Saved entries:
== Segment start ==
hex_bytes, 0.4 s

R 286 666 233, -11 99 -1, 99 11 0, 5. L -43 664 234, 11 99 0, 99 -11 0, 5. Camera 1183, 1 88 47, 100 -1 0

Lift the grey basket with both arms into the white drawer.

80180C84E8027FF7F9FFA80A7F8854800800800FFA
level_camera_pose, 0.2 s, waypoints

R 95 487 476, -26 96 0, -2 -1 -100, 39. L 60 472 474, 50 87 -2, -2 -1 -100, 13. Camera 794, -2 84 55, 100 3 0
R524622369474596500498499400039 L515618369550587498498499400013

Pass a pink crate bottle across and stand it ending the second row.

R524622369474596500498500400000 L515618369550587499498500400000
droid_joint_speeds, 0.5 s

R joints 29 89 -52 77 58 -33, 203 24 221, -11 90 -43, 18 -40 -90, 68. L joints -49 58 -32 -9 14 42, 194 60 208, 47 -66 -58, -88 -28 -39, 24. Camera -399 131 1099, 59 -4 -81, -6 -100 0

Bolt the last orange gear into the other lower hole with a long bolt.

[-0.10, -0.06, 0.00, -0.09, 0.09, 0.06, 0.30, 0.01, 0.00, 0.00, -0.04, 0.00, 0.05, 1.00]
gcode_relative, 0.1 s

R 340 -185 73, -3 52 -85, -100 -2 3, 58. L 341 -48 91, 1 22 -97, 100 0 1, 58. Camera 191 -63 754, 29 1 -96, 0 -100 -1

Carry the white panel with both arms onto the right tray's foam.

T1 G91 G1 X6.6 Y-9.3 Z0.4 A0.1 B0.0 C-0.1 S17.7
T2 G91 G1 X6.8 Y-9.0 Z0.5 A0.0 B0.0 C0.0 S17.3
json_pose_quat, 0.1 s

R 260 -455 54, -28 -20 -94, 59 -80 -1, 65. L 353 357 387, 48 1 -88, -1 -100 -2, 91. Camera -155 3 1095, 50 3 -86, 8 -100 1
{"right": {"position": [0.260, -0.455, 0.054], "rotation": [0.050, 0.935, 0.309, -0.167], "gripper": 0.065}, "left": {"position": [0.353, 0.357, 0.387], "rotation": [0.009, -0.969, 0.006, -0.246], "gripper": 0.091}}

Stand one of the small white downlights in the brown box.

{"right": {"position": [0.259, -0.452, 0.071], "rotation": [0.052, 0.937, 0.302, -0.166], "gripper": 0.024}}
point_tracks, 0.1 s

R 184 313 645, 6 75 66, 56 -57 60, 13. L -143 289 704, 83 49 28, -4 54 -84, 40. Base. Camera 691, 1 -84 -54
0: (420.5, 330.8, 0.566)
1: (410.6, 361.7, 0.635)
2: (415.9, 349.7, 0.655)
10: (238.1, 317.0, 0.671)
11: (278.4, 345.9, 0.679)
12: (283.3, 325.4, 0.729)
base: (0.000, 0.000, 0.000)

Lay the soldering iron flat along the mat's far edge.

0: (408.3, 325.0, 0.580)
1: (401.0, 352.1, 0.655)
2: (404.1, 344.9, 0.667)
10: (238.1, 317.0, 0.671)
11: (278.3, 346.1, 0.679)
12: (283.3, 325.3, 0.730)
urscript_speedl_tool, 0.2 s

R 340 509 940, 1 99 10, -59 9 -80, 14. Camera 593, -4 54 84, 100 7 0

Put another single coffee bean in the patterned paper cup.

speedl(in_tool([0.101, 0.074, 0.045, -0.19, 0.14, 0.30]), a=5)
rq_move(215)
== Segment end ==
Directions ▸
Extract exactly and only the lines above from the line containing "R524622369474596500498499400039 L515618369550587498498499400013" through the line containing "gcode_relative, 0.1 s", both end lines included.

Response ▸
R524622369474596500498499400039 L515618369550587498498499400013

Pass a pink crate bottle across and stand it ending the second row.

R524622369474596500498500400000 L515618369550587499498500400000
droid_joint_speeds, 0.5 s

R joints 29 89 -52 77 58 -33, 203 24 221, -11 90 -43, 18 -40 -90, 68. L joints -49 58 -32 -9 14 42, 194 60 208, 47 -66 -58, -88 -28 -39, 24. Camera -399 131 1099, 59 -4 -81, -6 -100 0

Bolt the last orange gear into the other lower hole with a long bolt.

[-0.10, -0.06, 0.00, -0.09, 0.09, 0.06, 0.30, 0.01, 0.00, 0.00, -0.04, 0.00, 0.05, 1.00]
gcode_relative, 0.1 s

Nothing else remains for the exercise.